Although Dr. Freedman explained, at length, that these erotic properties of the female breast are essentially cultural, as distinguished from natural, and although she elaborated on the oscillation among cultures, from body part to body part, as to which part(s) possessed such properties, she nonetheless admitted that, in the United States today, now, and for the foreseeable future, the female breast possesses the erotic properties of a primary sexual organ, and the male breast does not.

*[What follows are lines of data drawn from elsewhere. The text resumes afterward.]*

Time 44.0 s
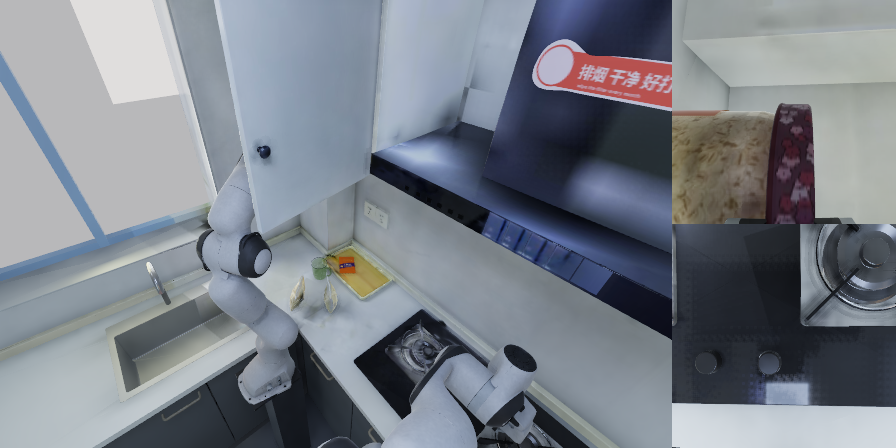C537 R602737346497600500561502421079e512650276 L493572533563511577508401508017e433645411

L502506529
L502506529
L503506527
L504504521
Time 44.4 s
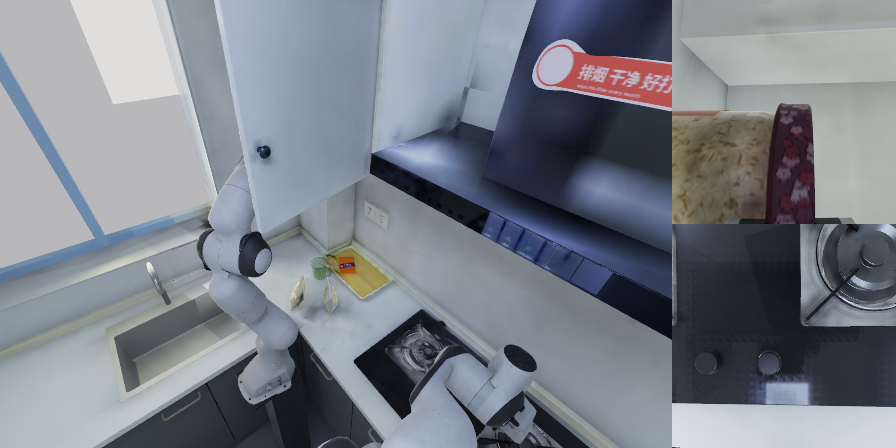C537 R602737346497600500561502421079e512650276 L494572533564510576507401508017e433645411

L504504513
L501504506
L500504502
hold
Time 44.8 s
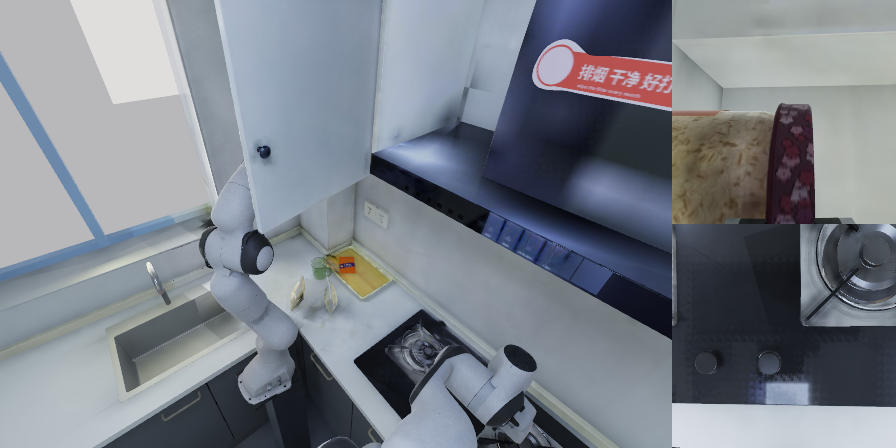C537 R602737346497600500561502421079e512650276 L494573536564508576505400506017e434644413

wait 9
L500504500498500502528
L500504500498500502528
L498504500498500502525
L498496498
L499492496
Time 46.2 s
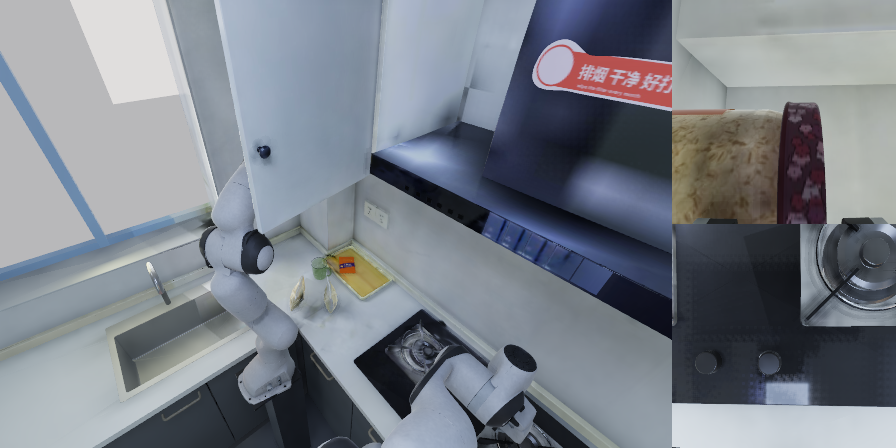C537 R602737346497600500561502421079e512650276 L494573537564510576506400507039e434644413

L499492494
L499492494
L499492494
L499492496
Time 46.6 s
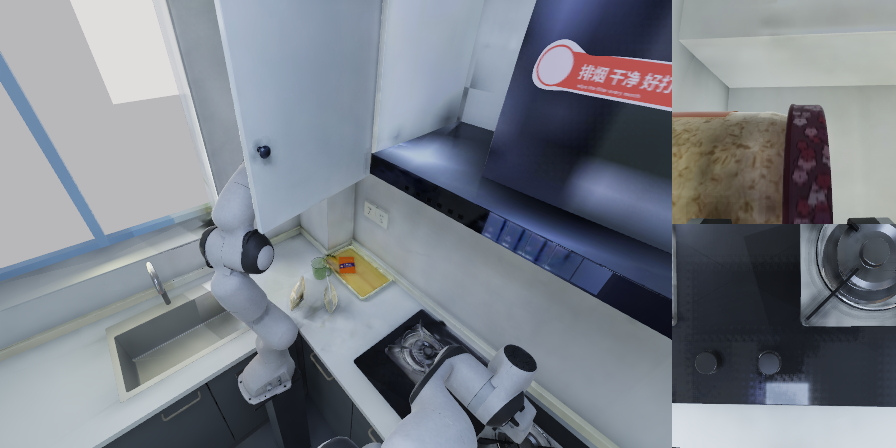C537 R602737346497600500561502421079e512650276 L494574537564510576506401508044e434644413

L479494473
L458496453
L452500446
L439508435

The defendants argue that Puritanical laws (such as Penal Law § 245.01), requiring that the female breast be covered, have, in fact, caused the female breast to become invested with this erotic power, and that public exposure of female breasts would quickly remove this erotic characteristic. The argument is not persuasive. As the court stated in Eckl v Davis (51 Cal App 3d 831, 848, 124 Cal Rptr 685, 696 [1975]): "Nature, not the legislative body, created the distinction between that portion of a woman’s body and that of a man’s torso. Unlike the situation with respect to men, nudity in the case of women is commonly understood to include the uncovering of the breasts.”
Social organization is the mother of cultural mores. Social and cultural development antedate the foundation of political institutions. The acclivity of human progress tends towards rational order. Laws emerge at the upper levels of the graph
This court finds that, understood from this perspective, Penal Law § 245.01 rests upon a rational basis, and reflects the current moral standards of New York, and creates a constitutionally valid classification between male and female nudity.
ORDER
The defendants shall appear, in person, at 9:30 a.m. before this court on Wednesday, December 13, 1989, for sentencing.

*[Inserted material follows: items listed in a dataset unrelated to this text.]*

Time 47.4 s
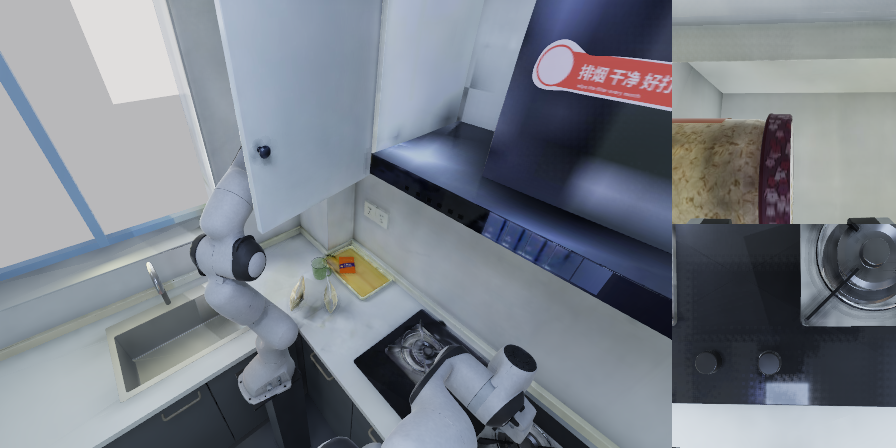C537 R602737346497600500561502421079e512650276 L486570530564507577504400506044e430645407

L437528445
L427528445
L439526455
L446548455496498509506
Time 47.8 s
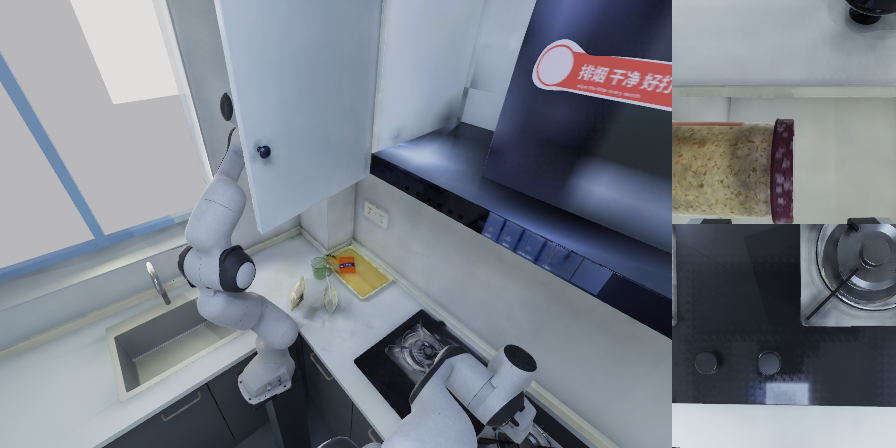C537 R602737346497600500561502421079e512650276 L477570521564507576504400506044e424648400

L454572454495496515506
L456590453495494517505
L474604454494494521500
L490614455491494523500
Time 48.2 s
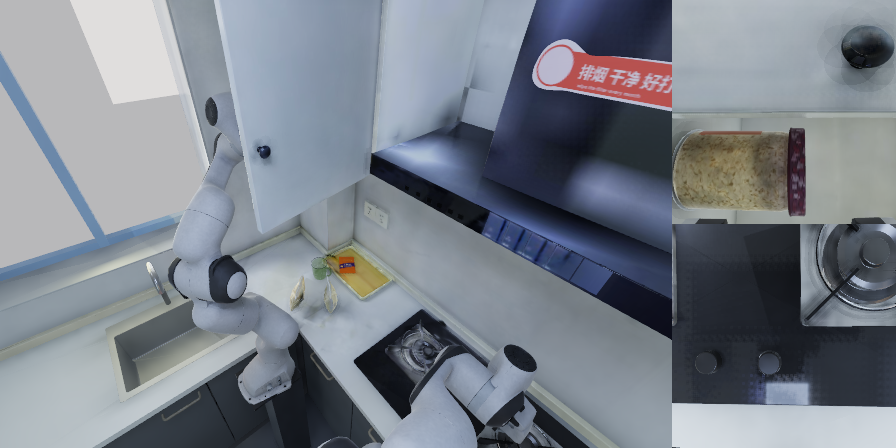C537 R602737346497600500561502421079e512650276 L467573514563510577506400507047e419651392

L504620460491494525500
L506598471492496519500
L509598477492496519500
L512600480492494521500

. See Penal Law § 245.01 which reads as follows:
"A person is guilty of exposure if he appears in a public place in such a manner that the private or intimate parts of his body are unclothed or exposed. For purposes of this section, the private or intimate parts of a female person shall include that portion of the breast which is below the top of the areola. This section shall not apply to the breastfeeding of infants or to any person entertaining or performing in a play, exhibition, show or entertainment.
"Exposure of a person is a violation.
"Nothing in this section shall prevent the adoption by a city, town or village of a local law prohibiting exposure of a person as herein defined in a public place, at any time, whether or not such person is entertaining or performing in a play, exhibition, show or entertainment.”

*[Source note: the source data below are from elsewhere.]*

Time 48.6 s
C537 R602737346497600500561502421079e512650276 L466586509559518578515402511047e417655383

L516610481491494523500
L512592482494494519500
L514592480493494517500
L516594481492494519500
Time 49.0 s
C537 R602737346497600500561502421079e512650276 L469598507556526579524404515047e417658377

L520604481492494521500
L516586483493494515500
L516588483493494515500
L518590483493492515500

This law applies only to public nudity. Nudity in circumstances where there is a reasonable expectation of privacy is not within the scope of the statute.
. See, Laws of 1967 (ch 367).
. See, Legislative Report, NY State Bar Assn., Report No. 170, Apr. 18, 1967, from Bill Jacket No. S. 1226-B.
. See, Laws of 1983 (ch 216).
. See, Laws of 1984 (ch 633).
. Message of Governor, June 2,1983, upon approving the bill. (See, 1983 McKinney’s Session Laws of NY, at 2756.)
. See, Webster’s Encyclopedic Dictionary 220 (1971 ed).
. In People v Price (33 NY2d 831 [1973]) the Court of Appeals recognized the legitimacy of legislation regulating the manner of dress whenever it created circumstances risking public disorder.
. The court acknowledges here that, notwithstanding the disclaimers in the opinion of the Court of Appeals in the Hollman case (68 NY2d 202), the purpose of the indecent exposure law is not only to provide general public access to recreational areas, but it is also to set a standard of morally decent behavior. It is because public nudity is not morally decent and acceptable that families stayed away from Jacob Riis Beach. Reestablishment of the moral standards on public nudity, in effect, returned the beach to the general public, and specifically, to family use. Therefore, there is no question that the indecent exposure laws enact moral judgments which serve to benefit the common good. Law and morality are not so separate when the public order must be served. Moreover, it is clear that under the New York Constitution, an advocate of public nudism cannot be a law unto himself.